Inhibition of α-, ß-, γ-, δ-, ζ- and η-class carbonic anhydrases from bacteria, fungi, algae, diatoms and protozoans with famotidine.

Famotidine, an antiulcer drug belonging to the H2 antagonists class of pharmacological agents, was recently shown to potently inhibit human (h) and bacterial carbonic anhydrases (CAs, EC 4.2.1.1). We investigated the inhibitory effects of famotidine against all classes of CAs from the pathogenic bacteria Vibrio cholerae, Burkholderia pseudomallei and Mycobacterium tuberculosis Rv3273 ß-CA, as well as the CAs from the nonpathogenic bacteria/cyanobacteria Sulfurihydrogenibium yellowstonensis, S. azorense, Pseudoalteromonas haloplanktis, Colwellia psychrerythraea and Nostoc commune.

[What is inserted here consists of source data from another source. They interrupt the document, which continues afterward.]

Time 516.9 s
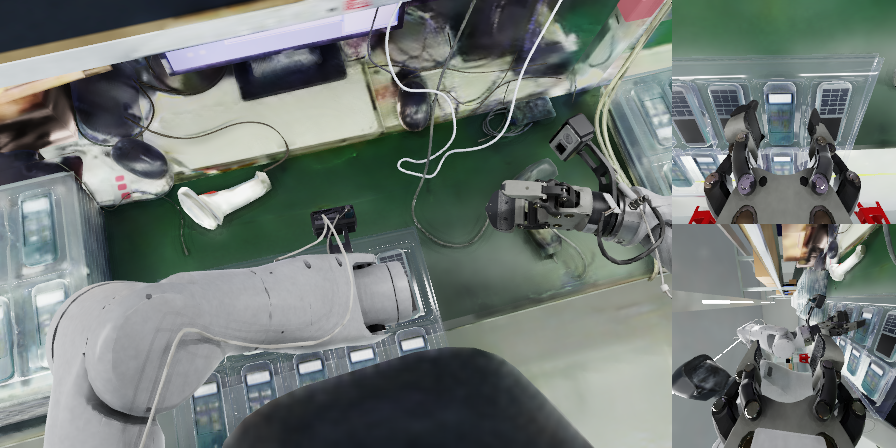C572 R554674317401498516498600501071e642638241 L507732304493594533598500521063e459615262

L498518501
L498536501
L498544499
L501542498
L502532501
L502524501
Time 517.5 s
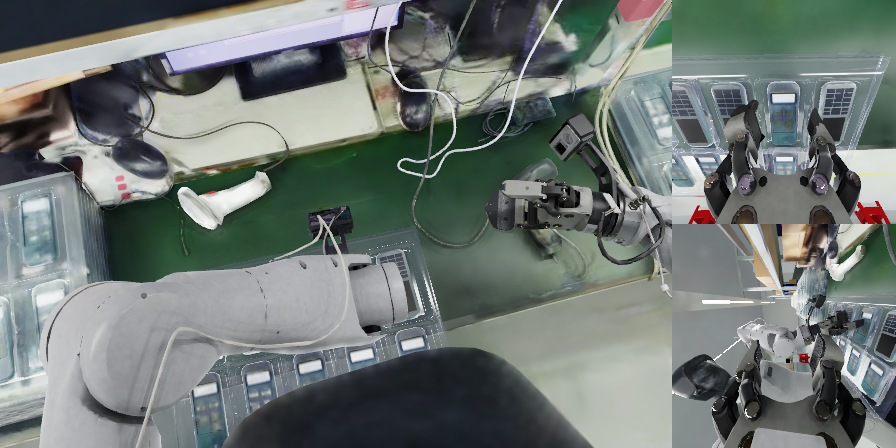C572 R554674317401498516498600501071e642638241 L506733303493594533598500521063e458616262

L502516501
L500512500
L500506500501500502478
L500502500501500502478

The δ- and ζ-CAs from the diatom Thalassiosira weissflogii, the fungal enzymes from Cryptococcus neoformans, Candida glabrata and Malassezia globosa, as well as the protozoan enzymes from Trypanosoma cruzi and Plasmodium falciparum, were also investigated. Anopheles gambiae ß-CA was also investigated. All these enzymes were effectively inhibited by famotidine, with affinities between the low nanomolar to the micromolar range. The best inhibition was observed against C. glabrata ß-CA and TweCAζ, with KIs ranging between 13.6 and 22.1 nM.